A host of tech companies and advocacy groups filed amicus briefs in the WhatsApp case, cautioning that cybersurveillance tools like Pegasus “dramatically increase systemic cybersecurity risk” and pose a danger to human rights advocates.
“Cybersurveillance tools like NSO’s Pegasus are powerful, and dangerous. Such tools depend on vulnerabilities in code that allow one person to access another person’s device, network, or system. If those tools are misused, the results can be disastrous,” attorney Mark Farris wrote on behalf of the group that includes Microsoft, Cisco, LinkedIn, and GitHub.

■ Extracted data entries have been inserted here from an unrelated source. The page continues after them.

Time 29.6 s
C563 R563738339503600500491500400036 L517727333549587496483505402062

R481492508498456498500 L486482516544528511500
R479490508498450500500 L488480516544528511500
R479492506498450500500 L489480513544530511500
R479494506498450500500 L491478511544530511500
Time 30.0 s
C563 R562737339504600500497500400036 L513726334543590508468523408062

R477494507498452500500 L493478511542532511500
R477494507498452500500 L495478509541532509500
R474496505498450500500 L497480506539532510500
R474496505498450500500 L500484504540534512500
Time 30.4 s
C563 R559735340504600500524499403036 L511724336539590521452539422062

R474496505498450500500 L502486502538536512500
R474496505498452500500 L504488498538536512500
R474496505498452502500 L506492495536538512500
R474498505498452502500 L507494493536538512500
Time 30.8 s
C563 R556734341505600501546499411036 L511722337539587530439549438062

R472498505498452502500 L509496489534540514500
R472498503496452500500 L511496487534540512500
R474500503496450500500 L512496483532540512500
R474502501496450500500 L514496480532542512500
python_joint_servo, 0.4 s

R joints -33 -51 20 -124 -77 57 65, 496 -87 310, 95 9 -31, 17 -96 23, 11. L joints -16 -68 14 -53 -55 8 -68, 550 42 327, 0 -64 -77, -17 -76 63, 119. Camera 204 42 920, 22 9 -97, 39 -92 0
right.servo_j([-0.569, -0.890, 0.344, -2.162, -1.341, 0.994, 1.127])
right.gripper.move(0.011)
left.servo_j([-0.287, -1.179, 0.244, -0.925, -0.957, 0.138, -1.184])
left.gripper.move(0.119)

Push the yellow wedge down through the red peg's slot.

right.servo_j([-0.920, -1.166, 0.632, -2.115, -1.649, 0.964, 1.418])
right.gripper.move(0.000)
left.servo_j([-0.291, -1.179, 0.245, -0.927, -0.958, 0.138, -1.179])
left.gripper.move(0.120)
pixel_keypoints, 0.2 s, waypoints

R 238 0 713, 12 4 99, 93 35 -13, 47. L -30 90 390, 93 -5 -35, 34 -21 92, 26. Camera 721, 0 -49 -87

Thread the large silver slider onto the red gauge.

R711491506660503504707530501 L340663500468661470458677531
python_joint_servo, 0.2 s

The Electronic Frontier Foundation pointed out that NSO’s foreign client list “remains shrouded” and that to “promote transparency in international affairs, immunity doctrine should shield only actions undertaken by a state or its organs or owned enterprises — not actions laundered through a private entity like NSO.”
Representing WhatsApp, former Deputy Solicitor General Michael Dreeben attacked NSO’s strategy of seeking to obtain a novel and unprecedented form of immunity for its actions that is usually only accorded to individuals who represent foreign states.
“NSO seeks to expand that concept in a radical new direction that would cover corporate contractors. There is no support of that form of immunity under the common law in the history of the United States,” he said.
Dreeben noted foreign states typically come forward to protect their operations by seeking a suggestion of immunity from the State Department.
“Here we don’t have anything like that. NSO has not even identified the multiple foreign clients it claims it works for. It’s entirely opaque,” he said, adding that NSO does not serve as agent of a foreign state, but “operates as a private commercial enterprise whose main concern is to earn profits for its own shareholder. And in that context it doesn’t serve as an agent of anybody, it’s a corporation.”
Bucholtz said a ruling in favor of WhatsApp could leave more technology companies open to lawsuits in foreign courts if they contract with the United States in their national security investigations abroad. “The shoe could easily be on the other foot,” he said.
The panel took the case under submission.